Dodge Construction Network has published a new study of that challenge. As you’ll read in the report, the stakes of meeting this challenge are high, and our level of success as an industry is mixed. But there’s good news too. Read on for some of our key findings; better yet, download the full report.
Construction Quality Issues are Experienced by Almost Everybody, and Poor Collaboration Is a Root Cause
Construction quality problems are not the exception—they’re the norm. General and trade contractors alike widely acknowledge that it’s critical they invest in improving construction quality, but far fewer are actually making those investments at scale.
Furthermore, it’s clear that poor collaboration is a key aspect of the problem, with a third citing cross-trade coordination as a frequently contributing factor to quality issues.
The Stakes Are High
Poor coordination can have a devastating impact on project and company performance. The report finds that, on average, budgets increase by 9% and annual profit margins are eroded by 10% as a result of poor coordination. Other impacts include high levels of stress and conflict on site, schedule noncompliance, degradation of company reputation, and safety risk on the jobsite.
Trade Contractors and Field Professionals Lead the Cross-Trade Coordination Effort—But Need Better Tools
A great deal of coordination is handled directly by trade contractors, on the jobsite. And there are important opportunities to set field professionals up for better success in this effort.

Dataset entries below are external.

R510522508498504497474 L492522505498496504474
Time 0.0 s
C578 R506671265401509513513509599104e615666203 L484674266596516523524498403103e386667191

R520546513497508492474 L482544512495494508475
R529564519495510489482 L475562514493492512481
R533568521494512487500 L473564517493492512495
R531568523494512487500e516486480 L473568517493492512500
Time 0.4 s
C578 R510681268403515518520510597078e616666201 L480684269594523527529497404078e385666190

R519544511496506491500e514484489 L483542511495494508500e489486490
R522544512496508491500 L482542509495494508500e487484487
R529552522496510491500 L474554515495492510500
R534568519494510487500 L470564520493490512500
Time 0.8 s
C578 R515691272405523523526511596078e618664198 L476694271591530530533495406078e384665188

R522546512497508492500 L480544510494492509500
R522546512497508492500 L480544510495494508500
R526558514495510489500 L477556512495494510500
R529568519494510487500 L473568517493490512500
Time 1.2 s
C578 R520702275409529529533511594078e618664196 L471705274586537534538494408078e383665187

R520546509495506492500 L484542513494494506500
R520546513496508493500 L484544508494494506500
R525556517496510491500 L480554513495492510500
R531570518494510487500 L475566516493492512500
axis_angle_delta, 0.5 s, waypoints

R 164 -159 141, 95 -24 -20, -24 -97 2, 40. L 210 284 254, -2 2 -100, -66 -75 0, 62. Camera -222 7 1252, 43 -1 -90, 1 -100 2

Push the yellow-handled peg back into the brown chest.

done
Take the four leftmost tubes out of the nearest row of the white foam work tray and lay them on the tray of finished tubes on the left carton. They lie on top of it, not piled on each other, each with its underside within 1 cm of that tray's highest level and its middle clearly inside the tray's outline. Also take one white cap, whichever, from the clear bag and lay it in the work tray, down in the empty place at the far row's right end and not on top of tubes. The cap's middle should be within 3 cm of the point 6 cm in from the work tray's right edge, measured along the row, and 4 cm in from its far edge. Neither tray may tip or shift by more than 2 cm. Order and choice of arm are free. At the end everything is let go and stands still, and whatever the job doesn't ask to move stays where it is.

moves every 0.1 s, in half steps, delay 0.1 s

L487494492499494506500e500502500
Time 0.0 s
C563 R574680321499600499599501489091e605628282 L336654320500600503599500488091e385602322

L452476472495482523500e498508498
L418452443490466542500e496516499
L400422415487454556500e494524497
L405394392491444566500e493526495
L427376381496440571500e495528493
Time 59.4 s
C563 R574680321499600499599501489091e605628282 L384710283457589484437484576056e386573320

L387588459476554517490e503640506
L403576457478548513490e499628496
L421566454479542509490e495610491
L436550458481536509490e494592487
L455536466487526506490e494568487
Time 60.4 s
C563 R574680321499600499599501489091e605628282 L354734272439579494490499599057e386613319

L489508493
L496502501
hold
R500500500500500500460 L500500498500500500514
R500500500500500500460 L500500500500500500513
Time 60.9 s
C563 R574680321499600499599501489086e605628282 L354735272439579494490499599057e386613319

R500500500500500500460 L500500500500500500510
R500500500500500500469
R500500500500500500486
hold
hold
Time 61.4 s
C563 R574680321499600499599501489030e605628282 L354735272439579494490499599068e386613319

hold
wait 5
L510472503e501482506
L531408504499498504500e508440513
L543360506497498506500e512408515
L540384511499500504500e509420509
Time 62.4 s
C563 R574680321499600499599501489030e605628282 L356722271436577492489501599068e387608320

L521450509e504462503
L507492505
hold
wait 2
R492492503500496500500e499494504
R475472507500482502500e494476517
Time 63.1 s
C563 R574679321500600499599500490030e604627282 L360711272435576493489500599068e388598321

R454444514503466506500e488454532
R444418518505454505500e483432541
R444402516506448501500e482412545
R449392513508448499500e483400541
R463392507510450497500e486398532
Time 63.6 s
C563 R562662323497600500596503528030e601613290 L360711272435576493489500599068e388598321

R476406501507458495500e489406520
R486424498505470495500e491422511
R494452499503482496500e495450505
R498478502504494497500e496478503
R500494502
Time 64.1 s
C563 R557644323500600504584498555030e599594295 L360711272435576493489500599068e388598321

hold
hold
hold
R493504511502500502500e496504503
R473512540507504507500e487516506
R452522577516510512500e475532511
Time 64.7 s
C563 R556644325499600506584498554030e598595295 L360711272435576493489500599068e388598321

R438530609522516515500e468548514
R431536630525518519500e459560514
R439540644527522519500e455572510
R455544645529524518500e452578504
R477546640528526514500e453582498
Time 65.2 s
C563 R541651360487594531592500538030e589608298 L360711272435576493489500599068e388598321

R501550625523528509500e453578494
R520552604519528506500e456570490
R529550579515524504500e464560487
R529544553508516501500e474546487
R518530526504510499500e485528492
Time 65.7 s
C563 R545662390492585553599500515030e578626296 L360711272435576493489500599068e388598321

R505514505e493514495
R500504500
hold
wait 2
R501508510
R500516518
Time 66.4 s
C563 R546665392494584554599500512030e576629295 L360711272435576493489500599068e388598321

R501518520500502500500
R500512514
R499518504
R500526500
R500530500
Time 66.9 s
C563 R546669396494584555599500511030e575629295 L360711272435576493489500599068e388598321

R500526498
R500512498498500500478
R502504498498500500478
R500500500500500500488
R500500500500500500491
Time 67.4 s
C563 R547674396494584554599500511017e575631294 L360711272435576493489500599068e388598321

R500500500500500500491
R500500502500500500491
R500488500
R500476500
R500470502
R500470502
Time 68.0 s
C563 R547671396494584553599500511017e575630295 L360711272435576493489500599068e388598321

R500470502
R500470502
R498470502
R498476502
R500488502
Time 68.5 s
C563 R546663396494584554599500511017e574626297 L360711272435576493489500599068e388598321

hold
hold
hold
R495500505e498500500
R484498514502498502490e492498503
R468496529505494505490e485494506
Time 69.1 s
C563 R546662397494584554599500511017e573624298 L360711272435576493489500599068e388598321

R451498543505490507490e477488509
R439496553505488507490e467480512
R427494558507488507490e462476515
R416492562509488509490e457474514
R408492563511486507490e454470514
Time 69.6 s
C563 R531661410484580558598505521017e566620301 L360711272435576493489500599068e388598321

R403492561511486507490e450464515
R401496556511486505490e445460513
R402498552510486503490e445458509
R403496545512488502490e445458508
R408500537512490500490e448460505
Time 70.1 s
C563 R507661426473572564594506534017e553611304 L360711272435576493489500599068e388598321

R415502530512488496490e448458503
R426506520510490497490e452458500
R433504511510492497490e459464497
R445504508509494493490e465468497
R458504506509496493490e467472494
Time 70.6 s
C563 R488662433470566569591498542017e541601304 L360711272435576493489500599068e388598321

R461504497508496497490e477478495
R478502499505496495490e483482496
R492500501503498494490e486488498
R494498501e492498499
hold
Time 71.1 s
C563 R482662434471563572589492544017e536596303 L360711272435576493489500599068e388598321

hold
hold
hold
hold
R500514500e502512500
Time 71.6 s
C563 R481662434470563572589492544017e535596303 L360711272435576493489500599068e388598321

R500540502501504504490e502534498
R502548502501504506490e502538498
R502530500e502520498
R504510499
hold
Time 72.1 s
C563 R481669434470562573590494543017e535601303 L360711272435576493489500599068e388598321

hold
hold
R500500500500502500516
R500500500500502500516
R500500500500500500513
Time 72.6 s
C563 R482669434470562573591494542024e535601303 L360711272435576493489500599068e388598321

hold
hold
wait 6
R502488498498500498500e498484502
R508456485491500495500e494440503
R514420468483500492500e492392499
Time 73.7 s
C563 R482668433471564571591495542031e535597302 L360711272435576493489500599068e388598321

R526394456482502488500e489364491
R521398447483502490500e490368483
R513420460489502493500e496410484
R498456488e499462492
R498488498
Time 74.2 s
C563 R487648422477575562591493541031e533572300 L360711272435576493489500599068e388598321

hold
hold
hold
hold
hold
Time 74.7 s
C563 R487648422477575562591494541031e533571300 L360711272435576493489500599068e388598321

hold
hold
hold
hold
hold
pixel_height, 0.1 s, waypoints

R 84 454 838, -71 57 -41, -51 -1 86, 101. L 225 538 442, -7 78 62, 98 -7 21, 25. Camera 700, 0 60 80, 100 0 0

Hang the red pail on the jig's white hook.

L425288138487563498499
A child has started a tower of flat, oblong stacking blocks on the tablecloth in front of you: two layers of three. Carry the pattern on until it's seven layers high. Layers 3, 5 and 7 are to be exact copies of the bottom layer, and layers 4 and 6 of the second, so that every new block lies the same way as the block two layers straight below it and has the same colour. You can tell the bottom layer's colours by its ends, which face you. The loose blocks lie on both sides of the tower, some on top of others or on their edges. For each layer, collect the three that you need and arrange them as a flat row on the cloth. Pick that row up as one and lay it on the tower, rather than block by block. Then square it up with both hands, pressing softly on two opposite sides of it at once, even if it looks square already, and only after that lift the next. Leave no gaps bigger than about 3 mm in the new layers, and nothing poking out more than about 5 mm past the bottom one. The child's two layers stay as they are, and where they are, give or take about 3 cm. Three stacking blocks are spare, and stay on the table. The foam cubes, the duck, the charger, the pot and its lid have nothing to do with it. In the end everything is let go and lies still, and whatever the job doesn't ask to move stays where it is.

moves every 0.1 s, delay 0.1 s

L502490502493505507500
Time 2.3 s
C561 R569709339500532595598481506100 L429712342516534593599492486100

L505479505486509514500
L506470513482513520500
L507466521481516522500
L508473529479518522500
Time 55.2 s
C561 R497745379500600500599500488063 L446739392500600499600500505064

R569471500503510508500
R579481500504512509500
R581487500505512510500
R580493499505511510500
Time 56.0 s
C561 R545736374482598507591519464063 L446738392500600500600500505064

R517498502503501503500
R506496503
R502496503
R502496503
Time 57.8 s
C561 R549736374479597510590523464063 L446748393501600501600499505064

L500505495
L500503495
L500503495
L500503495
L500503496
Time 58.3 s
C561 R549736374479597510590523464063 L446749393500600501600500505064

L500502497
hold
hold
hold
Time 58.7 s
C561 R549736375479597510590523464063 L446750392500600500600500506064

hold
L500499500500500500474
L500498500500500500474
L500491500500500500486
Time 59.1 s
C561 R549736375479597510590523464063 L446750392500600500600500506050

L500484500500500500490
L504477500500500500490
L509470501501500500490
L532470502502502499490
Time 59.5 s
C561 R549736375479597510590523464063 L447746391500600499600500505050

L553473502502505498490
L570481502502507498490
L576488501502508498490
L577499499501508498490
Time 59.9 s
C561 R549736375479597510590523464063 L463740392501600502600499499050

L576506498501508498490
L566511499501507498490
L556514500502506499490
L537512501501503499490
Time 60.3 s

The status-quo in the industry is that field professionals are separated from the information they need to build; only 11% of field personnel can always access the data that they need to build. Complicating the matter is that company leadership—where the decisions are commonly made around adoption of new processes, tools, and technologies—is less aware of the problem. In fact, 36% of company leadership believe field professionals can always access the information they need, overestimating what field professionals themselves say by a factor of more than three.
In this, our study exposes a major challenge. The industry has broadly accepted the value of a robust preconstruction and VDC process, investing heavily in the use of BIM technology to deconflict and de-risk the project early. However, that investment stays locked in the model. Fewer than one third of field personnel are using BIM for coordination in the field or to better understand what to build.
The Good News: Better Tools Exist, and the Industry Wants to Adopt Them
The industry’s investment in BIM-driven design and coordination signals that we’re at the beginning of a movement towards effective and productive collaboration. There’s much left to do, but contractors stand poised to continue improving.
At Dusty Robotics, we’re excited to contribute by building solutions that collapse the gap between design intent and action in the field. The industry has already invested significantly in tools for virtual design and construction, enabling project teams to collaborate in de-risking the project before anyone sets foot in the field. But when the coordinated model isn’t leveraged by the field, all we’re actually doing is de-risking the model. The next phase in this transformational journey is bringing the power of VDC out to the field, bridging the gap between the office and the field and creating clear lines of communication between all stakeholders–making the invisible visible.
If you'd like to read the full report, you can download it for free here.
Collaboration is a central challenge today for the construction industry, but this study illuminates impactful solutions. As an industry, we can see a path to successful—even exemplary—collaboration in the construction of more beautiful, functional, sustainable, and advanced projects than ever.